Canadians Import a Bit of the Netherlands

United StatesUnited States Top, Grieg, and Prokofiev: Jon Kimura Parker (piano), Vancouver Symphony Orchestra, Bramwell Tovey (conductor), Benaroya Hall, Seattle, 23.1.2013 (BJ)

Edward Top: Totem
Grieg: Piano Concerto
Prokofiev: Symphony No. 5

It might well have been called “Canada Week” at Benaroya Hall: in the complex’s recital hall, Manitoba-born violinist James Ehnes was presenting his second season’s winter festival as artistic director of the Seattle Chamber Music Society, while the main auditorium witnessed a welcome appearance by the Vancouver Symphony Orchestra as guests of the Seattle Symphony.

Music director Bramwell Tovey had moreover selected a Canadian piece to open his orchestra’s West Coast tour: Totem, by Edward Top, which had received its world premiere just four days earlier on the ensemble’s home turf. Born 41 years ago in the Dutch province of Overijssel, Top now lives in Vancouver, where he serves as the orchestra’s composer in residence. It was hard to perceive the precise relevance of his somewhat New-Age-y program note to the music we heard, but Totem proved to be a thoroughly attractive piece. A little under a quarter of an hour in duration, it held the ear effortlessly. The orchestral writing, which was realized brilliantly under Tovey’s baton, is vivid and full of interest, the textures are lucid, and the dynamic arc of the work is articulated clearly. I felt that the three movements could have profited from being more strongly contrasted one with another, but this is a minor complaint, and the prevailing impression was of a composer of considerable talent, able to communicate with a broad public, yet highly individual in his artistic persona.

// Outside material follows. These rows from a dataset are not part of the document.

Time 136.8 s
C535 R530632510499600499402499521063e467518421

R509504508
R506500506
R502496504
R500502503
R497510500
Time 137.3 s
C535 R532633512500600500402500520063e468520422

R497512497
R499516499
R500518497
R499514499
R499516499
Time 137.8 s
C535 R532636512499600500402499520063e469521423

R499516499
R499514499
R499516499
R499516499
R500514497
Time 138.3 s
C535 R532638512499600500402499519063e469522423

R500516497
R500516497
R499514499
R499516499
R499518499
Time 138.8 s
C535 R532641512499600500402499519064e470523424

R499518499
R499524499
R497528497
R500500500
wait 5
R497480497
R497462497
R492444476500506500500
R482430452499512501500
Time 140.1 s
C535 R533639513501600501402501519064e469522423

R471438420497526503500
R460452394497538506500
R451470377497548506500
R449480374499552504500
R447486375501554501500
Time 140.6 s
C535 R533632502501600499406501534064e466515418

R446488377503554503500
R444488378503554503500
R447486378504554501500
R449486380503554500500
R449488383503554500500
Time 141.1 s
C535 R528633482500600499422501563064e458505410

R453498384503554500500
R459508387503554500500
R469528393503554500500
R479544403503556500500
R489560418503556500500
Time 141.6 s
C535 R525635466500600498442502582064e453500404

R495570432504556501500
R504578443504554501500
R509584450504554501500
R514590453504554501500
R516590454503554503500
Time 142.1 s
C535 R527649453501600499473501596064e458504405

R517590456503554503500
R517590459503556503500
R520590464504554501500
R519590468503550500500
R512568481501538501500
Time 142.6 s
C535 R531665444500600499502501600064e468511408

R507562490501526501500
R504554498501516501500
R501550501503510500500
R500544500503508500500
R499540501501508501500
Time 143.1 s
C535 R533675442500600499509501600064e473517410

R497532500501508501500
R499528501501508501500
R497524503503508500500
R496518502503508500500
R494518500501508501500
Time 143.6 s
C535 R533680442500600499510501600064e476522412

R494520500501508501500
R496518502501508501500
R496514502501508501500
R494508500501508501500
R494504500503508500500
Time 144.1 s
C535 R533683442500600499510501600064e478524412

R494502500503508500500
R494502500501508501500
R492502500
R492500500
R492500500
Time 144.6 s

The evening’s concerto was Grieg’s, for piano, with Jon Kimura Parker as the accomplished soloist. His encore, a version of the theme from Danny Elfman’s music for The Simpsons, was obviously enjoyed by audience members more familiar than I with popular culture (a term that, in any case, I am pompously inclined to describe as an oxymoron). Then came Prokofiev’s Fifth Symphony, a good test for any orchestra, from which the Vancouver Symphony emerged with considerable credit. The strings are perhaps a trifle lacking in richness of tone, but altogether the orchestra played with all the requisite panache and skill, and Tovey paced the music impeccably.

I found it rather amusing to encounter this particular symphony on a program shared by a composer from Overijssel. About thirty years ago, as it happens, I heard the then Overijssel Philharmonic Orchestra give—I think in Enschede—its first-ever performance of the work, a full four decades after its composition. As encore on the present occasion, Tovey followed it with an eloquently phrased performance of Brahms’s Hungarian Dance No. 5, which provided a suitably entertaining conclusion to an evening of solid musical pleasure.